White House trade director: Trump to talk tough on China in Dayton

The White House’s trade director said President Donald Trump will draw a clear distinction on China policy between himself and former Vice President Joe Biden when Trump takes the stage this afternoon in Dayton.

“Dayton is in many ways Ground Zero on communist China’s economic war against the United States,” said Peter Navarro, director of the Trump administration’s Office of Trade and Manufacturing Policy. “The primary goal today in Dayton is to draw a very sharp contrast between Joe Biden, who is directly responsible for two of the worst trade deals in American history that devastated Dayton and much of the manufacturing base in Ohio, versus a president in Donald J. Trump, who over the last four years has stood up to China through tough tariffs and sanctions policies.”

Navarro said Ohio was hurt by Biden’s support of the World Trade Organization and his vote in the Senate for the North American Free Trade Agreement, which the Trump Administration replaced.

“It’s going to be important to remind the people of Dayton and the people of Ohio, the damage that Joe Biden caused, with his globalist support for NAFTA and China in the WTO versus Donald Trump, the blue collar president, the working class president, the nationalist president, who wants to make American manufacturing great again,” he said.

Navarro said in a second Trump term, the renegotiated NAFTA deal —the United States-Mexico-Canada Agreement — will help return the economy to its “pinnacle” where it was earlier this year before the virus spread and decimated employment.

Navarro said America is under siege from China due to its organized cyber hacking, stealing of trade secrets, intellectual property theft, forced technology transfer and dumping goods below cost as well as currency manipulation.

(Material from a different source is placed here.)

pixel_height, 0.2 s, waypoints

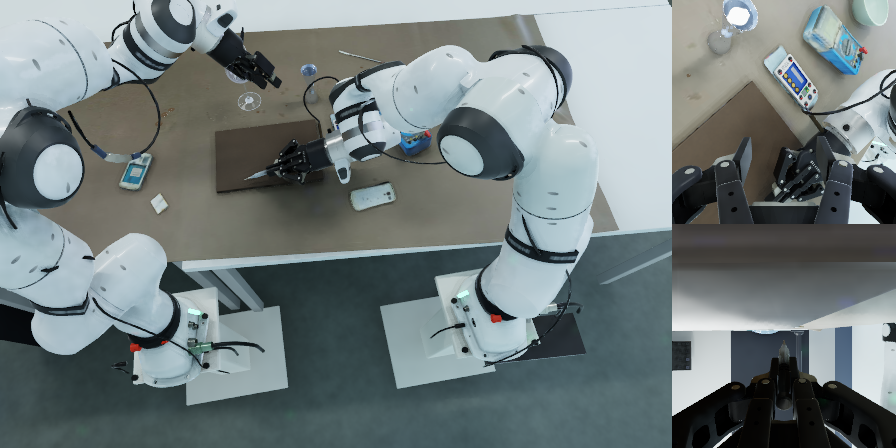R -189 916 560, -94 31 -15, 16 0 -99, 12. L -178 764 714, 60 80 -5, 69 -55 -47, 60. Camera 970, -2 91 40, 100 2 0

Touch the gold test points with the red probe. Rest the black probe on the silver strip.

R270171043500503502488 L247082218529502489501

The president’s tariffs on China are a way to reshore manufacturing, he said.

“Made in the USA is the president’s goal,” he said.

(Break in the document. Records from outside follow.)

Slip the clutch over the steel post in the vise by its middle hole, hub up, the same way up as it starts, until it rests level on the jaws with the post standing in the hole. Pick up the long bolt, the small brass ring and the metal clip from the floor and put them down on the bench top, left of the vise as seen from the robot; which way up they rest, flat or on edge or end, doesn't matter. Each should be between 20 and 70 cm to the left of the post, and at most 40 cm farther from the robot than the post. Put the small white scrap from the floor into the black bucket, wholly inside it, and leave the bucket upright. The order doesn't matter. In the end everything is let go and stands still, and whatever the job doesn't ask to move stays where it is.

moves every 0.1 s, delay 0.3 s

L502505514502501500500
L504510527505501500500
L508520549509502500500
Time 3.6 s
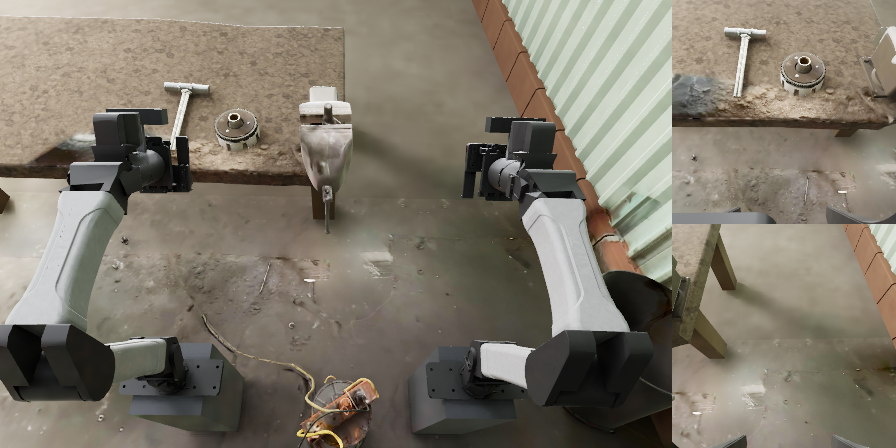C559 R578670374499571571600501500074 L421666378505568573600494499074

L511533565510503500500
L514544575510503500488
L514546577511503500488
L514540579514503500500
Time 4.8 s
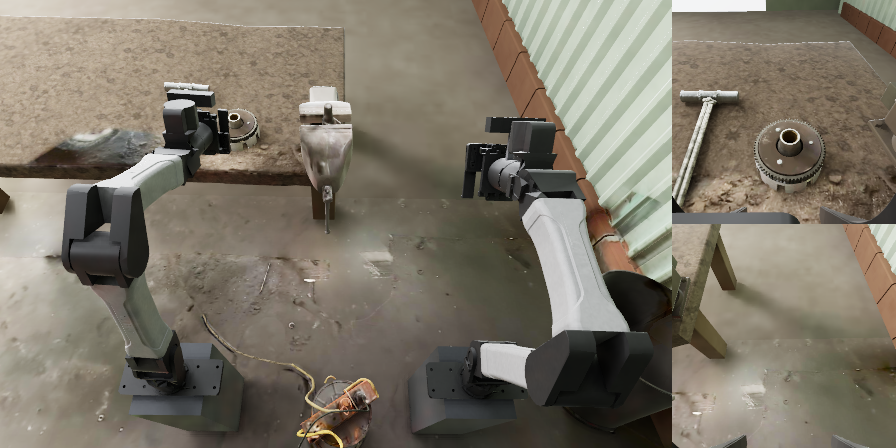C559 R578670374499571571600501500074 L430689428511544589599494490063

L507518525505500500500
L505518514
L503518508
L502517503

Trump is scheduled to meet supporters at 4:30 p.m. today at Wright Bros Aero at the Dayton International Airport and take Air Force One next to Toledo.

Navarro said China also bears responsibility for supplying the U.S. with illicit fentanyl that fueled an opioid crisis.

Without offering details, Navarro said the Trump administration in a second term will also hold China accountable for the coronavirus pandemic, which he said the Chinese government transmitted from a lab in Wuhan, a claim that remains unsubstantiated.

“We have to have a national conversation about how we can recover those costs. It’s trillions of dollars,” he said.